I understand "passive income" may be a term of art in the FIRE and personal finance communities having to do with investment income versus wage income, I just don't consider investments that are illiquid or aren't guaranteed to retain their value, whether it's real estate or treasury bills, to be "passive" in a sense that's meaningful to me, although they may require no effort at all to hold.

As I like to say, quitting your job and buying rental property doesn't mean you've retired, you've just made "landlord" your job.
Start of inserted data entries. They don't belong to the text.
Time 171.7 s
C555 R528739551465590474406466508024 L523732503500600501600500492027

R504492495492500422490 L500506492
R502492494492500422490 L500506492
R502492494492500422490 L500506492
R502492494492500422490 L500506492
And a quick glance at the thread here on filing taxes on rental income should suffice to show it's not a job that's particularly glamorous.
 

Mountainmanduy

Level 2 Member
For some reason it's fashionable among many travel hackers and personal finance hackers to think of things like residential real estate as "passive" income. I find that crazy. Whatever you think about the merits of residential real estate as an investment, it's anything but passive: occupancy, insurance, repairs, management fees, and other irregular expenses are constantly cropping up.

I have a much stricter definition of passive income: vehicles where your income is fixed/predictable month-to-month, and which require a maximum of one or two trivial, online upkeep activities per month.

So, here are a couple of my favorite passive income streams:
  • Recurring Serve loads. Even with Serve loads restricted to American Express cards, as long as you have a Fidelity Investment Rewards American Express, you can automate $1,000 in loads every month that require no maintenance except making a bill payment or transferring the money to a linked checking account. Profit: $20/month. Maintenance: 1 click/month.
  • Bank of America Better Balance Rewards. Make a single Amazon gift card purchase with the card each month, automate full payment, earn $25/quarter ($30 per quarter if deposited into BoA deposit account). Profit: $8.33-10/month (deposited quarterly). Maintenance: 1 purchase per statement cycle. Can hold as many cards as you can be approved for.
  • Mango savings accounts. Earn ~$24.34 per month when you have $5,000 deposited into a Mango savings account. Pay $3 per month for the prepaid account. Profit: $21.34/month. Maintenance: transfer money to prepaid account; spend.
What are your favorites (abiding by the fixed-income and minimal-maintenance restrictions)?
You could set up multiple mango accounts under your name as well. So it could be 42.68 a month from Mango.
 

haserfauld

Level 2 Member
I wasn't trying to redefine anything or step on any toes, I just wanted to clarify exactly what question I was asking ("what are your favorite risk-free, low-volatility, low-maintenance income streams?").
Fair enough. I think we should just use the term pajama income then =)

I personally use RB, which is active, so no Serve for me.
I use Bing to supplement Amazon GCs every month.